Minimum wage workers. PBS screenshot.
State lawmakers are considering a proposal that calls for eliminating restrictions on the number of hours 16- and 17-year-olds could work — ostensibly to let more teens get employed if families agree. But there are critics against it.
Dr. Chelsea Rivera, of Central Florida Jobs with Justice, said she had concerns about the proposed legislation because of safety and welfare.
“There’s been a lot of attention right now on protecting the education of our students and the sanctity of our education. But if students are working longer hours, that’s an immediate danger to their education,” Rivera told the Phoenix after a legislative meeting in the Tampa Bay area on Thursday.
“I’m also really concerned about our immigrant and BIPOC (Black, Indigenous and People of Color) children who are already at increased risk of injuries in the workforce,” Rivera said.
The proposed legislation, HB 49, is sponsored by Republican House member Linda Chaney, who represents parts of Hillsborough and Pinellas in the Legislature. It would be considered in the 2024 legislative session that begins Jan. 9, 2024.
The proposed bill would amend current labor law in the state that says that 16- and 17-year-old are not allowed to work before 6:30 a.m. or after 11 p.m., or for more than eight hours a day when they have school the next day.
The bill would also lift restrictions that currently prohibit teens from working more than 30 hours a week.
The issue came up during a meeting of the Pinellas County legislative delegation on Thursday, and Chaney heard directly from a handful of citizens who believe that the proposed bill would exploit children, particularly from low-income families.
“Chair Chaney, why are you sponsoring a bill that allows for the exploitation of children? Are these the values that best represent Pinellas County?” asked Christy Foust. “This bill will primarily endanger migrant children and those from low-income families.”
Chaney did not respond directly to any of the comments from the public about her proposal during the legislative meeting.
Prior to the meeting, Chaney told the Phoenix that the purpose of the legislation is to give 16 and 17-year-olds and their families “the choice to work if that fits within their lifestyle and their financial needs.”
“I’ve always been a champion for small businesses, and it’s no secret that all businesses are struggling with labor,” Chaney said. “So it came out of the environment of a need for labor.”
There has been a labor shortage in the country coming out of the pandemic.

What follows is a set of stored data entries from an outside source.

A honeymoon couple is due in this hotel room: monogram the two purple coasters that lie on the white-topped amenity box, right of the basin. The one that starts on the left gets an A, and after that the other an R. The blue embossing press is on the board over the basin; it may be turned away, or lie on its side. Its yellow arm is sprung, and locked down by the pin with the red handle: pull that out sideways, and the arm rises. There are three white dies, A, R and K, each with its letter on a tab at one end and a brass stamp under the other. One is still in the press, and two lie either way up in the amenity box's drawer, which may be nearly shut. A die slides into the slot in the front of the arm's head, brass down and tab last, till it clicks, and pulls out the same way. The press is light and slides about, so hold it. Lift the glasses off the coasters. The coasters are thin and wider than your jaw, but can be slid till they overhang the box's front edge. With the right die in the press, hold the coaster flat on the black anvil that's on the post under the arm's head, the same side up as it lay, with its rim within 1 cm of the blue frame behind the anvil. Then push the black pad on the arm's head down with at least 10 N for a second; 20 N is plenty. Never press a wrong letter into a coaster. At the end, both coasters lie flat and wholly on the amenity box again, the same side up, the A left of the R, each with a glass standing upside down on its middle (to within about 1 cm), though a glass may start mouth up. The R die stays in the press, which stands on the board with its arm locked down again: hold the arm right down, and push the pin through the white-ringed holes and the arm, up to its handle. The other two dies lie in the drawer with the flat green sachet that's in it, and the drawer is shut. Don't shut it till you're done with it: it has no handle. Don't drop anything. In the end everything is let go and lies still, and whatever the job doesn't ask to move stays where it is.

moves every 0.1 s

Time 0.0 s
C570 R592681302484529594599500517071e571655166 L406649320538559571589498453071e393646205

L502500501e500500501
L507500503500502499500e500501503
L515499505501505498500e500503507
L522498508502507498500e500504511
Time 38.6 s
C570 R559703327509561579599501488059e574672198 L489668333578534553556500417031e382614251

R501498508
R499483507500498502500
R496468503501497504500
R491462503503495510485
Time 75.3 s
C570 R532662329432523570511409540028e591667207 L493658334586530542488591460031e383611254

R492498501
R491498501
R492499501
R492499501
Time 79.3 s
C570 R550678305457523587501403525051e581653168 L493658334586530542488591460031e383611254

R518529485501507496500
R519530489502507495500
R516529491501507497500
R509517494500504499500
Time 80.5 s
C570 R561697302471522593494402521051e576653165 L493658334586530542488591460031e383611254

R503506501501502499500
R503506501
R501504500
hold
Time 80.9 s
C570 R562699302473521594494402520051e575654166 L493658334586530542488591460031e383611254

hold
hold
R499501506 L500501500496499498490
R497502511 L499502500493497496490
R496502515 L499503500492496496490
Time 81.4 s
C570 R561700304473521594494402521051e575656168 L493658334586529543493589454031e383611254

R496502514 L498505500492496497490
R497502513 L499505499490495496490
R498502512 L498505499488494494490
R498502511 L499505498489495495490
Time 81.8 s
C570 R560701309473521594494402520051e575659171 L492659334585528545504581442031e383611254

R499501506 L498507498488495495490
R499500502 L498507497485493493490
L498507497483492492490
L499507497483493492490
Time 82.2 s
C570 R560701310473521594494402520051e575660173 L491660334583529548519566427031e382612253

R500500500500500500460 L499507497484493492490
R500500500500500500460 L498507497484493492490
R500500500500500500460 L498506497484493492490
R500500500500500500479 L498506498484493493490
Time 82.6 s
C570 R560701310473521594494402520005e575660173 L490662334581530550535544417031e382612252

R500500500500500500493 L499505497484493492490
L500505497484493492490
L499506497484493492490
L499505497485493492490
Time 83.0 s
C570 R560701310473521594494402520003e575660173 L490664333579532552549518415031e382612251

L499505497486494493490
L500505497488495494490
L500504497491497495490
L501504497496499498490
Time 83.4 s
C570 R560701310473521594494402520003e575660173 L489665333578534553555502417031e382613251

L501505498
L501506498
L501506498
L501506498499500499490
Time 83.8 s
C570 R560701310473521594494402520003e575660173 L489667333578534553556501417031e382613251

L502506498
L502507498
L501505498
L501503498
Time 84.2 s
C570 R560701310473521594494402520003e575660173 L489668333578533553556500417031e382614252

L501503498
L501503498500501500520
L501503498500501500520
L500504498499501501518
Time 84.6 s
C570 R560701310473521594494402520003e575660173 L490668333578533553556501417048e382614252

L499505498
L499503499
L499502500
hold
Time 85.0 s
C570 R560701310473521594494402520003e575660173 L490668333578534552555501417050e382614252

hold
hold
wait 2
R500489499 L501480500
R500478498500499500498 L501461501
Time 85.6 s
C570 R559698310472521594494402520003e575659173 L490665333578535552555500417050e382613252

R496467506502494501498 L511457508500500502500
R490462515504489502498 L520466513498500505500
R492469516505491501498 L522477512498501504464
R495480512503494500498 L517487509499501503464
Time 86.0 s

A report from the U.S. Chamber of Commerce, published earlier this month, said while there are 9.6 million job openings in the U.S. currently, there are only 6.4 million unemployed workers.
Acadia Jacob, advocacy director with Florida Voices for Health, said that she believed that the proposal was a “litmus test” that other states may enact in the coming year.
In fact, Florida is the 13th state this year to introduce legislation that would roll back labor laws intended to protect minors, according to the Economic Policy Institute, a nonprofit think tank in Washington, D.C.
The organization says that the bill “proposes rolling back long-standing state standards adopted more than a century ago in response to widespread exploitation of children” and contends it will “harm Florida’s poorest youth and their families.”
The U.S. Department of Labor reported earlier this year that they had seen a 69 percent increase in children being employed illegally by companies.
But Rep. Chaney said her bill would not weaken current labor laws.
“All of the laws about child law protections in the workforce are not touched in this bill. They’re still in place. They cannot work in harmful environments,” she says.
The bill also carves out an exemption for pages in the Florida Legislature, who currently must be the ages of 15 to 18 to participate in the page program.
The proposed legislation would have to be approved in both chambers — the Florida House and Senate — and Gov. Ron DeSantis would have to sign off. If governor does sign off, the law would be effective July 1, 2024.